Two recognition molecules, the C-type lectins 1 and 2, were up and down-regulated, respectively, whereas gene expression of the C-type lectin 3 was not detected in ovaries. The C-type lectins are mainly carbohydrate binding proteins involved in pathogen recognition, opsonization and encapsulation response, and antiviral response [76, 77]. It has been shown that these proteins are also involved in symbiont interactions: C-type lectins were required for the symbiont acquisition in scleractinian corals [78, 79] and the marine nematode Laxus oneistus [80]. In Ae. aegypti and An. gambiae transfected with the pathogenic Wolbachia strain wMelPop, the C-type lectin genes were up-regulated [17, 18]. In A. vulgare, expression of the three C-type lectin genes presents different patterns, probably due to specific functions of each protein.

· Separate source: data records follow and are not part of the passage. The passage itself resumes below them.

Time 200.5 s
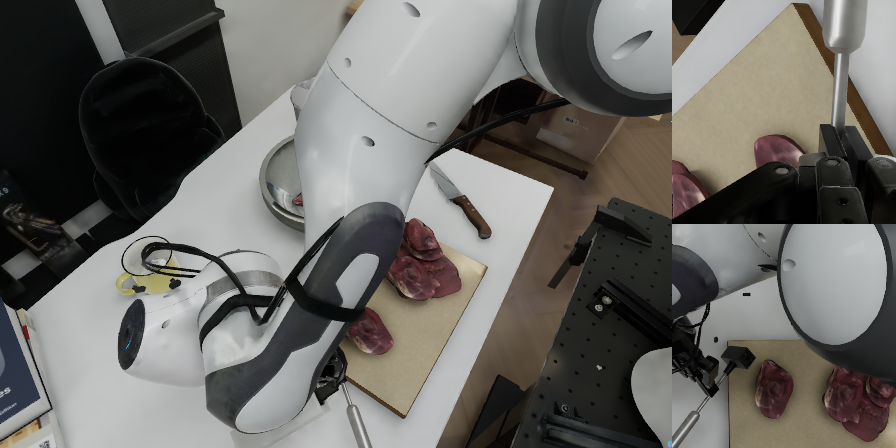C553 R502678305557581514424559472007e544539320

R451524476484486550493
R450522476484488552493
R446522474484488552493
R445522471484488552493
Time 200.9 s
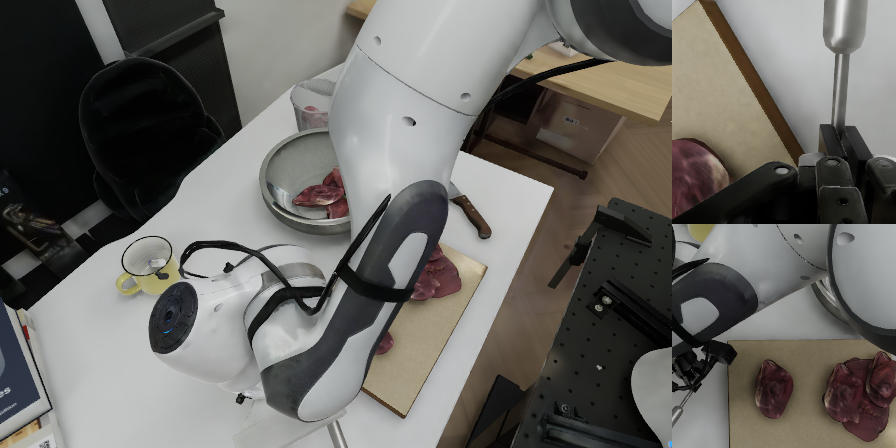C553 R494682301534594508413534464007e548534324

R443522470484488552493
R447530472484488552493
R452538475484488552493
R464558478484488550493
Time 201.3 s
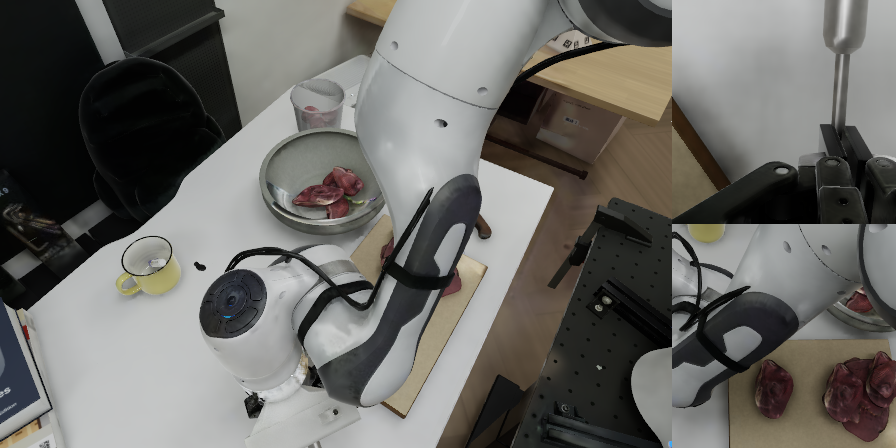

Unlike what was observed in ovaries, the C-type lectin 3 gene expression was significantly down-regulated in immune tissues of symbiotic females, which could impact pathogen recognition ability of the host. In the same way, the serine protease masquerade-like B gene was down-regulated. This protein family is involved in several biological functions such as pattern recognition, opsonization, cell adhesion activity [81], and in antiviral responses [82]. In our system, the under-expression of this masquerade-like gene could potentially impair these functions.

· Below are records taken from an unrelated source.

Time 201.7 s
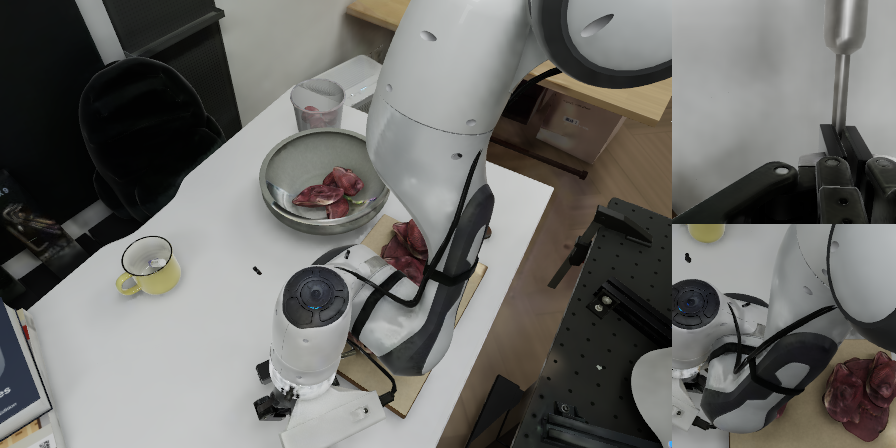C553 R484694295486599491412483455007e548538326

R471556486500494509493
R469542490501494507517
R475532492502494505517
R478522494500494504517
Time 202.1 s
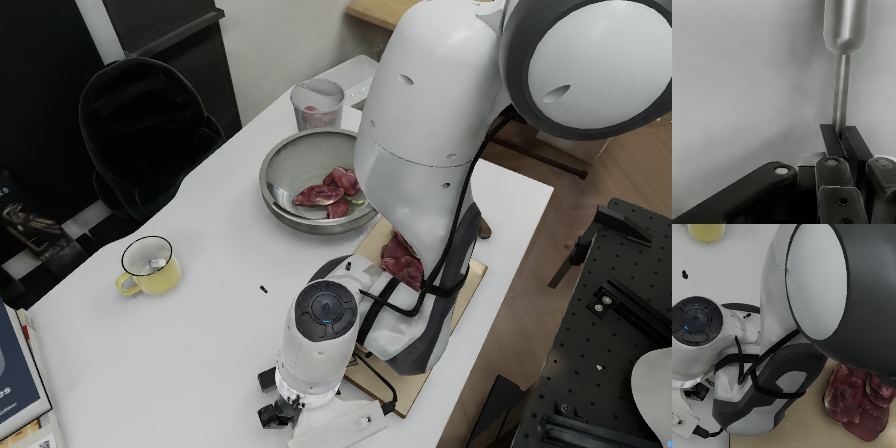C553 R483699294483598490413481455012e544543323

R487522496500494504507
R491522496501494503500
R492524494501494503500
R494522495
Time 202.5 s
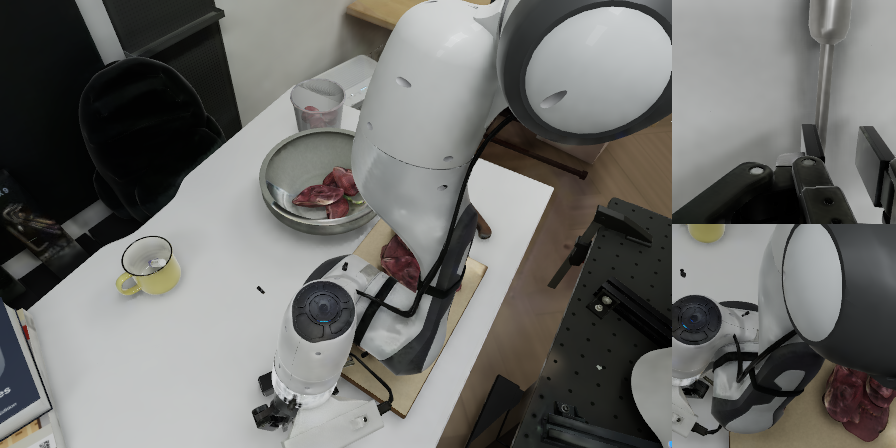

In symbiotic ovaries, one kinesin-related gene was down-regulated. This pattern observed by RT-qPCR was also confirmed by in silico comparison between SSH-A vs. SO libraries. Indeed GO analysis highlighted vesicle transport and microtubule motor activity as the only functions over-represented in asymbiotic ovaries. These functions were mainly associated with kinesin protein family. In D. melanogaster, kinesin-1 has been reported to be involved in wMel Wolbachia transport toward the posterior part of the oocyte [83]. In A. vulgare, the relation between kinesin and Wolbachia is still unknown. Nevertheless, the down-regulation observed in symbiotic ovaries might be a host response for limiting the movement of Wolbachia in oocytes. In the weevil S. oryzae, the primary endosymbiont SPE seems to stimulate vesicle trafficking, which emphasizes the importance of this process in host-symbiont interactions [25].


Our study represents the first transcriptomics approach that aims at deciphering the A. vulgare-Wolbachia interactions and it established the first reference transcriptome for isopods. In A. vulgare, Wolbachia colonize not only the ovaries but also other tissues, particularly the immune cells [65, 84]. Therefore, perturbation of the host immune gene expression could be a direct effect of the bacteria on immunity. In such a scenario, Wolbachia would not be a silent bacterium and could counteract the host immune system to survive and establish a long term association with the host. The quantification of immune-related gene expression revealed a global trend to gene under-expression in Wolbachia-infected whole animals and ovaries. Unexpected modulation of immune gene expression in ovaries could reflect a Wolbachia strategy to manipulate the crucial tissue for vertical transmission. Surprisingly, most of the immune genes (30/37) tend to be up-regulated in immune tissues. This general up-regulation could compensate the immune depressive effect of Wolbachia previously described in A. vulgare [10, 11, 65]. These results conflict with those observed in insect cell lines where Wolbachia down-regulated immune-related genes [66, 85] but are congruent with those obtained in transfected wMelpop mosquitoes [1719]. More work needs to be done to check whether this up-regulation confers host pathogen protection as observed in Drosophila and mosquitoes [14, 15, 17, 19].